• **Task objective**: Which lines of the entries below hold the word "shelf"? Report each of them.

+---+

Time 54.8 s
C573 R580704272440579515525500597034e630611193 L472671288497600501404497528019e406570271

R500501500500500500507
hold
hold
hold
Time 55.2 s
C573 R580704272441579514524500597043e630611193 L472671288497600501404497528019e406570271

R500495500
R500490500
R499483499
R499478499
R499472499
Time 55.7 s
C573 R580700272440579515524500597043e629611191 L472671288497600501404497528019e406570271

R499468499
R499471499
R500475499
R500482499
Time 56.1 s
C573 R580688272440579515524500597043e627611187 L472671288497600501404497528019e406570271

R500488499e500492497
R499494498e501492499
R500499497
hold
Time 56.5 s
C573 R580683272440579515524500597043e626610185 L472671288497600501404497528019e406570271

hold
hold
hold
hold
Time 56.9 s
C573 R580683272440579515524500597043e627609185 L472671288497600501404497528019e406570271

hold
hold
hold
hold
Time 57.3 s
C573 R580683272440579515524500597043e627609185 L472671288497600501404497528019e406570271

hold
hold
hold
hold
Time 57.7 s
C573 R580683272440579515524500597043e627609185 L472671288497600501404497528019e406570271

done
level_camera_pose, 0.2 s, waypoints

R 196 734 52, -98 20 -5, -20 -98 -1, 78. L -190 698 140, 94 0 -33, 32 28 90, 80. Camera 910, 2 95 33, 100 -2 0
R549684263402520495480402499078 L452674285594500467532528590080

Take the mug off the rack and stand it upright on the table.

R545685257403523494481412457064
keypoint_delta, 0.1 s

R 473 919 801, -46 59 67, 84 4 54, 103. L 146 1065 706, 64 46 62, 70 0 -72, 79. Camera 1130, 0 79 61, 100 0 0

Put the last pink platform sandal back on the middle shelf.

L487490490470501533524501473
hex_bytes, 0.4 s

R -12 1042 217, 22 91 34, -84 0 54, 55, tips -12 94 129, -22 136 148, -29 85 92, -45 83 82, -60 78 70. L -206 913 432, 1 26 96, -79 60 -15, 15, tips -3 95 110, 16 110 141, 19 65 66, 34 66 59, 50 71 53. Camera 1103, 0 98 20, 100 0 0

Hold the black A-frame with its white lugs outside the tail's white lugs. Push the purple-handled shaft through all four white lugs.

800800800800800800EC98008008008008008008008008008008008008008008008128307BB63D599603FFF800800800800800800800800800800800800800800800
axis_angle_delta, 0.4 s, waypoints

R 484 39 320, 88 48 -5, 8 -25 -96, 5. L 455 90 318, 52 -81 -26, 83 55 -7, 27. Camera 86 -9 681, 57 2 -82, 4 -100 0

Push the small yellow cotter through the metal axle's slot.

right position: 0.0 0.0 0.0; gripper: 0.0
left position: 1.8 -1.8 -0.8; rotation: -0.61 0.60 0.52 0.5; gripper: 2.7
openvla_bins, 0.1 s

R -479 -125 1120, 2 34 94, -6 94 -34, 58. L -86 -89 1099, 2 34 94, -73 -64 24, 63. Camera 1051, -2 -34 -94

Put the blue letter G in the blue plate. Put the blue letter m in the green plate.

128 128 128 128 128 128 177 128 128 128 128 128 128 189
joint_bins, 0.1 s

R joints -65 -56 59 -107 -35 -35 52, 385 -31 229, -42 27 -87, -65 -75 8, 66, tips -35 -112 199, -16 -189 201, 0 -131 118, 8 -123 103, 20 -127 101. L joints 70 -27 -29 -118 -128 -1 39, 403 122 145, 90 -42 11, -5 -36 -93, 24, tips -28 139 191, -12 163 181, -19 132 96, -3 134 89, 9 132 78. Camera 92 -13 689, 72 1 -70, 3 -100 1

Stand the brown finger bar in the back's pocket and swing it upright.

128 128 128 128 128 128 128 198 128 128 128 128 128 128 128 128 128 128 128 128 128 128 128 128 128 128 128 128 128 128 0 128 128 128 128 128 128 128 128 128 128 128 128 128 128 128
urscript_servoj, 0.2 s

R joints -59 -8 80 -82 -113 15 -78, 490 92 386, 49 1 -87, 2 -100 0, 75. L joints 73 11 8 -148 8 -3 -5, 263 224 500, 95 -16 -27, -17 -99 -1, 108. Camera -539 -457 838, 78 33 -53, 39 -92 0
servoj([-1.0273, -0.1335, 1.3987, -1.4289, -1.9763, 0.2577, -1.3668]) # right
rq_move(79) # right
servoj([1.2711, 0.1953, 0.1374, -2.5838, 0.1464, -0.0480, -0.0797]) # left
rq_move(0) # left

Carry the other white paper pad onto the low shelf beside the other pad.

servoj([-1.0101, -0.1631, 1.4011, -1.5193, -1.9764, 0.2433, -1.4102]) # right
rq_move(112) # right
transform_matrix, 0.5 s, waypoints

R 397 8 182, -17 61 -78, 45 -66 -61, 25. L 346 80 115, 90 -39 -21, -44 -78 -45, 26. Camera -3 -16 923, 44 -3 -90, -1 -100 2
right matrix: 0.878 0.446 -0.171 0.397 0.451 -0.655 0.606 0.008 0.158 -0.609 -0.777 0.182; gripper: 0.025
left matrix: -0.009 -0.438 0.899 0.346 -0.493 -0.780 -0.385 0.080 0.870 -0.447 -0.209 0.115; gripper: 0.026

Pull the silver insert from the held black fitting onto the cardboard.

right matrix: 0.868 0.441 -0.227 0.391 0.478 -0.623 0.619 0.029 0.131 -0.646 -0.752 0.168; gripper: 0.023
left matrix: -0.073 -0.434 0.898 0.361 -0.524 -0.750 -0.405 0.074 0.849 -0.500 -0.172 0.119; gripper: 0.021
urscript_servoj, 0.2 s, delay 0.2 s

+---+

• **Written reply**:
Put the last pink platform sandal back on the middle shelf.
Carry the other white paper pad onto the low shelf beside the other pad.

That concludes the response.